We have now met four times. Each encounter has been sprinkled with tears and a growing pile of tissues balled up and caked with snot, but it faithfully ends with a tight embrace. Our relationship has blossomed into a “physician”-patient relationship that I could only dream of. I texted or emailed her every few days, perhaps beyond the limits of what was appropriate, but necessary for me to remind her that there was someone out there who cared whether she lived or died. And she showed up. She pushed through her depressive stupor every two to three weeks to take public transportation for over an hour just to allow me to see her. She even brought old photographs of her deceased mother and her friends back in the Netherlands that she had told me about. In a single visit, we would check-in on her mental health, arrange for her to go to a Peer Respite program, examine the seborrheic keratosis on her neck, then discuss how Mjellma was a bad friend for secretly hooking up with Cleo’s ex-boyfriend. I refilled her prescriptions, I gave her a space to unload her burdens, I searched for solutions to ease the illnesses that plagued her mind and I became part of her support system. When my supervising clinical student told me a few weeks later that I had saved Cleo’s life, I stared blankly back at her. I had never thought of it this way…. But slowly, I began to realize, wow, maybe I had.

But today. Today, I am afraid. My repeated text messages have yet to receive a response—uncharacteristic from our previous pattern. She has not confirmed her attendance for our 6:30 pm appointment this evening, and I am terrified for what that means. A tiny voice inside me says I won’t see her today, and that voice has become more ominous as the hours have gone by. I cannot even think to speak it, but there is a horrific question floating through my body begging for an answer: Is Cleo still alive?

As I try (and fail) to push this question out of my consciousness, I am comforted by the knowledge of her address—a crucial piece of information I collected during one of our virtual telehealth appointments. Honestly, I have no idea what is allowed or what is not. I am not a doctor, I am not a crisis center, I am just a student volunteer at a makeshift clinic on the uppermost floor of a rundown church. But I’ve played out the scenario in my mind a thousand times: she doesn’t show up, text again, she still doesn’t respond, Google the address, call the landlord and find out if she’s safe.
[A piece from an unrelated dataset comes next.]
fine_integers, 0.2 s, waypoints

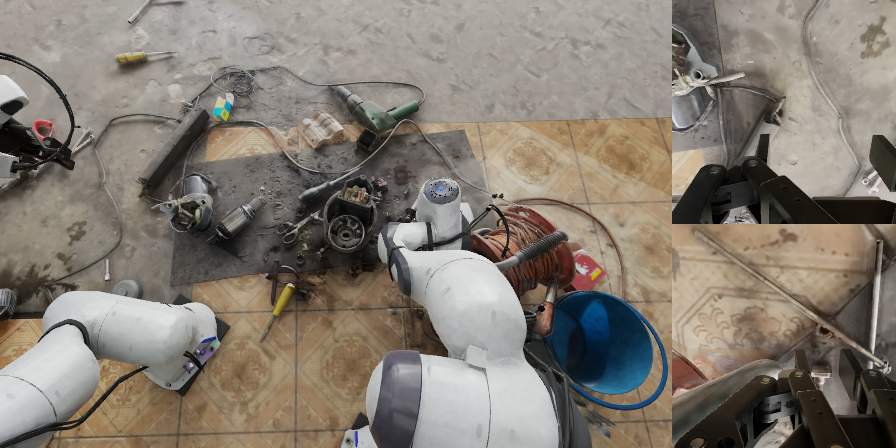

Because that’s all I care about right now: Cleo being safe.

I’m still figuring out what it means to be a caretaker, to be a healthcare provider, to be a physician. I’m still figuring out how to balance how much or how little of myself to give. But right now, this feels pretty right: caring deeply that she is safe.


Simran Chand is a second-year medical student at Columbia University Vagelos College of Physicians & Surgeons. She earned her Bachelor of Arts in Biology and Gender, Sexuality, & Women's Studies from the University of Pennsylvania in 2021. Chand enjoys writing as a form of reflection in order to more deeply empathize with her patients, to appreciate the privilege of learning another's story, and to inform the values she hopes to reflect in her future as a clinician.